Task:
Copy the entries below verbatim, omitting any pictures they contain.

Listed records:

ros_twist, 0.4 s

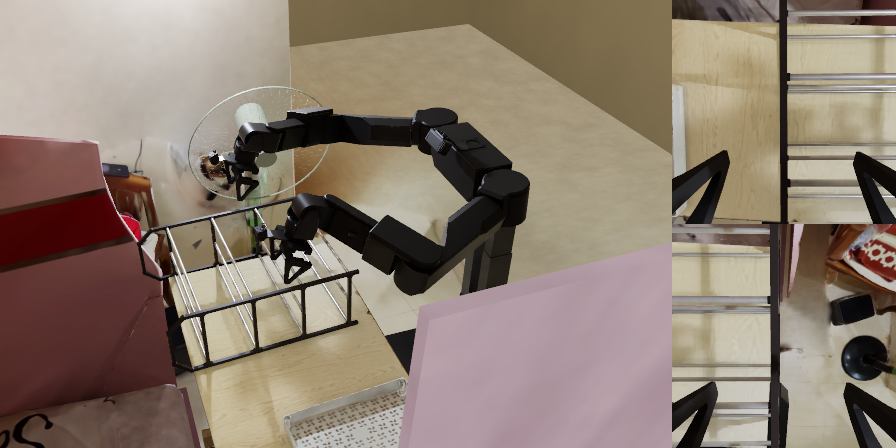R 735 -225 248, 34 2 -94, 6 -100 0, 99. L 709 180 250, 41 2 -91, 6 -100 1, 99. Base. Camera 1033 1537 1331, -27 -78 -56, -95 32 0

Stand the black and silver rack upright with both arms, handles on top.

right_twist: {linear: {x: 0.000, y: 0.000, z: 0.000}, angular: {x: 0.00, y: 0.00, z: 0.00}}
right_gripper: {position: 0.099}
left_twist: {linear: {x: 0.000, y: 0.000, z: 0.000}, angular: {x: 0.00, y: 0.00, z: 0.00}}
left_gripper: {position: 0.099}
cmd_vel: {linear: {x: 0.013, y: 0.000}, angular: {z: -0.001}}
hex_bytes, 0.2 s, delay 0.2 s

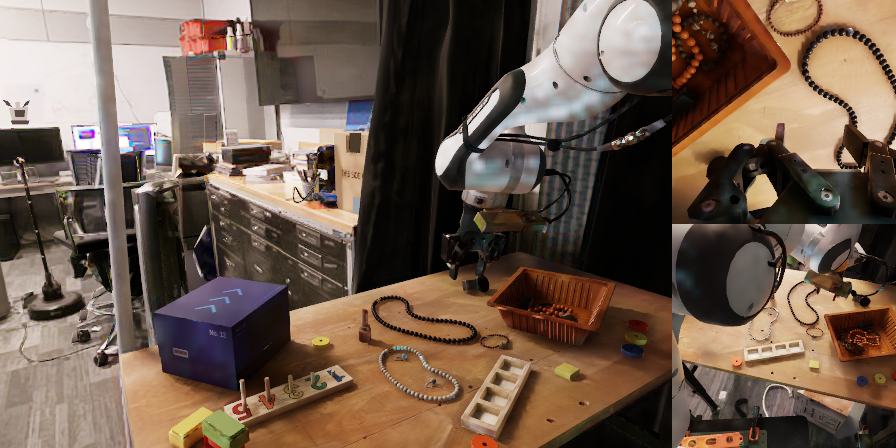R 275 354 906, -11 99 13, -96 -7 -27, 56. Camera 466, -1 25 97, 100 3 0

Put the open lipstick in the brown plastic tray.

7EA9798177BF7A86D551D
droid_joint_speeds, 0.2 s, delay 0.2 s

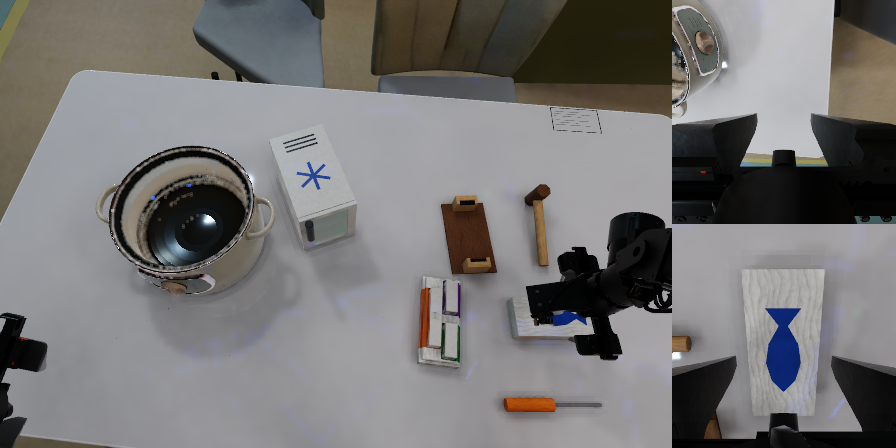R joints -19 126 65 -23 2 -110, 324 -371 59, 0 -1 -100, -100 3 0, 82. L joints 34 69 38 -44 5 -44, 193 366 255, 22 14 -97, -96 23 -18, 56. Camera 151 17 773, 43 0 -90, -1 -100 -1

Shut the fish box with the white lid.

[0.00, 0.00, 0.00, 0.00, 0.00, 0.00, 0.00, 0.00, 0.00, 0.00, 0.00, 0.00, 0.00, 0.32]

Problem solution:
ros_twist, 0.4 s

R 735 -225 248, 34 2 -94, 6 -100 0, 99. L 709 180 250, 41 2 -91, 6 -100 1, 99. Base. Camera 1033 1537 1331, -27 -78 -56, -95 32 0

Stand the black and silver rack upright with both arms, handles on top.

right_twist: {linear: {x: 0.000, y: 0.000, z: 0.000}, angular: {x: 0.00, y: 0.00, z: 0.00}}
right_gripper: {position: 0.099}
left_twist: {linear: {x: 0.000, y: 0.000, z: 0.000}, angular: {x: 0.00, y: 0.00, z: 0.00}}
left_gripper: {position: 0.099}
cmd_vel: {linear: {x: 0.013, y: 0.000}, angular: {z: -0.001}}
hex_bytes, 0.2 s, delay 0.2 s

R 275 354 906, -11 99 13, -96 -7 -27, 56. Camera 466, -1 25 97, 100 3 0

Put the open lipstick in the brown plastic tray.

7EA9798177BF7A86D551D
droid_joint_speeds, 0.2 s, delay 0.2 s

R joints -19 126 65 -23 2 -110, 324 -371 59, 0 -1 -100, -100 3 0, 82. L joints 34 69 38 -44 5 -44, 193 366 255, 22 14 -97, -96 23 -18, 56. Camera 151 17 773, 43 0 -90, -1 -100 -1

Shut the fish box with the white lid.

[0.00, 0.00, 0.00, 0.00, 0.00, 0.00, 0.00, 0.00, 0.00, 0.00, 0.00, 0.00, 0.00, 0.32]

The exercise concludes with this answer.